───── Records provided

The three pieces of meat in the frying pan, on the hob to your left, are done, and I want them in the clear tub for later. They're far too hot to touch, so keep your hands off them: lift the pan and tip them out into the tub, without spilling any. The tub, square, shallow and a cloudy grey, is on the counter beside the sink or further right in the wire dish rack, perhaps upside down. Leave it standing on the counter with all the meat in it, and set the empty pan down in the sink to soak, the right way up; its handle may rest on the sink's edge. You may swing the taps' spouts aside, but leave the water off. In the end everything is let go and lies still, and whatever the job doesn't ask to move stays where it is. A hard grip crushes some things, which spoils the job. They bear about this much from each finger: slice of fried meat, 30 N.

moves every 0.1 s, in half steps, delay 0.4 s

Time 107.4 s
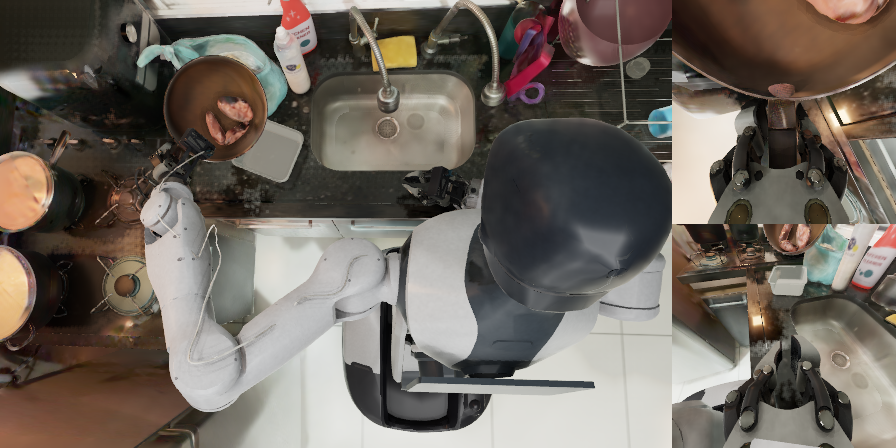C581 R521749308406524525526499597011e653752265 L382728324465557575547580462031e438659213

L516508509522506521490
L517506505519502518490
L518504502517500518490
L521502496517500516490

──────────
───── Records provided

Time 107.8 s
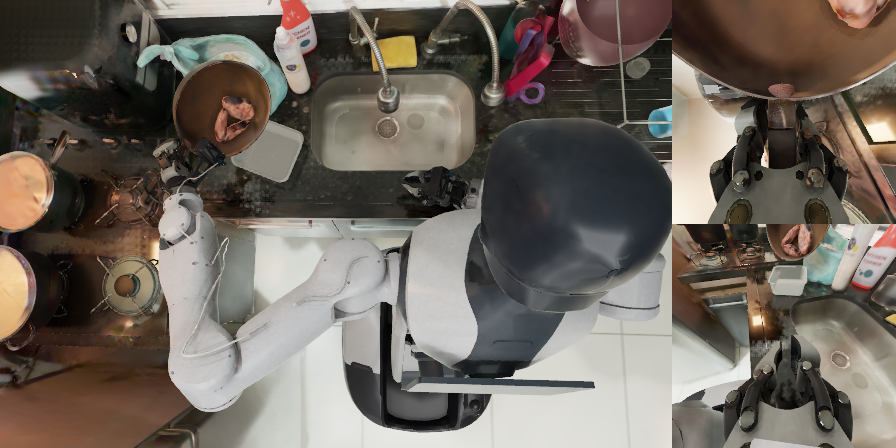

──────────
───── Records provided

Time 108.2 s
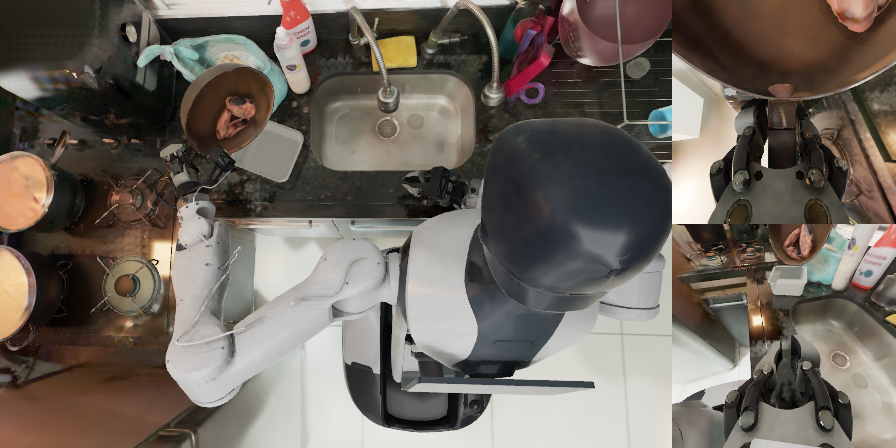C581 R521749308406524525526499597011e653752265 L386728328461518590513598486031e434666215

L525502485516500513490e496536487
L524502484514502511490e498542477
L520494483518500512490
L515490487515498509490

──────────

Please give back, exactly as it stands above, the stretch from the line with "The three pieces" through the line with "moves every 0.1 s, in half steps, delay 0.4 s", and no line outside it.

The three pieces of meat in the frying pan, on the hob to your left, are done, and I want them in the clear tub for later. They're far too hot to touch, so keep your hands off them: lift the pan and tip them out into the tub, without spilling any. The tub, square, shallow and a cloudy grey, is on the counter beside the sink or further right in the wire dish rack, perhaps upside down. Leave it standing on the counter with all the meat in it, and set the empty pan down in the sink to soak, the right way up; its handle may rest on the sink's edge. You may swing the taps' spouts aside, but leave the water off. In the end everything is let go and lies still, and whatever the job doesn't ask to move stays where it is. A hard grip crushes some things, which spoils the job. They bear about this much from each finger: slice of fried meat, 30 N.

moves every 0.1 s, in half steps, delay 0.4 s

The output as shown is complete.